In April 1998, permit holder David L. Shepherd filed an application to transfer control of KIRK to a new company called KIRK, LLC, as part of the multi-station Shepherd Group. The transfer was approved by the FCC on April 30, 1998, and the transaction was consummated on May 6, 1998. KIRK received its license to cover from the FCC on September 28, 1998.

On February 28, 2007, the Shepherd Group announced they had reached an agreement to sell KIRK to Dean Radio.TV (Dean Goodman, president/CEO) through its GoodRadio.TV, LLC, holding company as part of a 16-station deal valued at a reported $30.6 million. The deal was approved by the FCC on May 9, 2007, and the transaction was consummated on August 8, 2007.

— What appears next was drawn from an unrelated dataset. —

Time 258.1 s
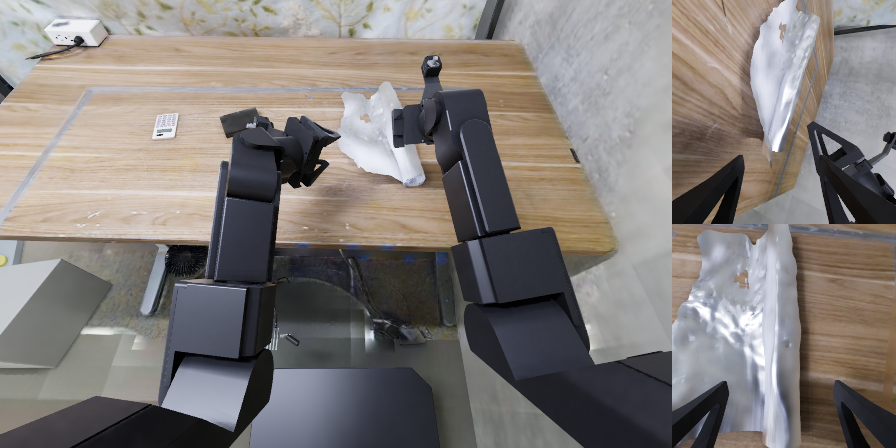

The Shepherd Group included KJEL-FM and KBNN in Lebanon; KJFF in Festus; KREI and KTJJ in Farmington; KRES and KWIX in Moberly; KIRK in Macon; KOZQ, KOZQ-FM, KJPW, and KFBD-FM in Waynesville; KAAN and KAAN-FM in Bethany; and KMRN and KKWK in Cameron.

As part of an internal reorganization, Dean Radio.TV applied to the FCC in parallel to transfer the license for KIRK from Good Radio.TV, LLC, to the newly formed Moberly/Macon License Company, LLC. The transfer was approved on May 9, 2007, and the transaction was consummated when the sale from the Shepherd Group was completed on August 8, 2007. At the time of the sale, KIRK broadcast an Adult Top 40 music format branded as "Energy 99".

On August 1, 2013, KIRK shifted its format from oldies to classic hits.

In December 2013, GoodRadio.TV and its subsidiaries merged into Digity, LLC. Effective February 25, 2016, Digity and its 124 radio stations were acquired by Alpha Media for $264 million.

On May 7, 2024, Alpha Media laid off all on-air talent for all their Missouri stations without warning, including KIRK and its sister stations.

In May 2025, Connoisseur Media announced its intent to acquire Alpha Media. The FCC approved the sale on August 13, 2025, and the sale was consummated on September 4.

The station was sold to Carter Media in late 2025, and the sale closed February 19, 2026.

==Awards and honors==
In March 2008, former KIRK/KRES/KWIX program director Brad Boyer was presented a Distinguished Service Award by the Missouri State High School Activities Association. Boyer received the Distinguished Service Award, established by the MSHSAA in 1988, in recognition of his "statewide leadership in the Missouri Sportswriters and Sportscasters Association" and his "lifelong contributions to the ideals of interscholastic activities".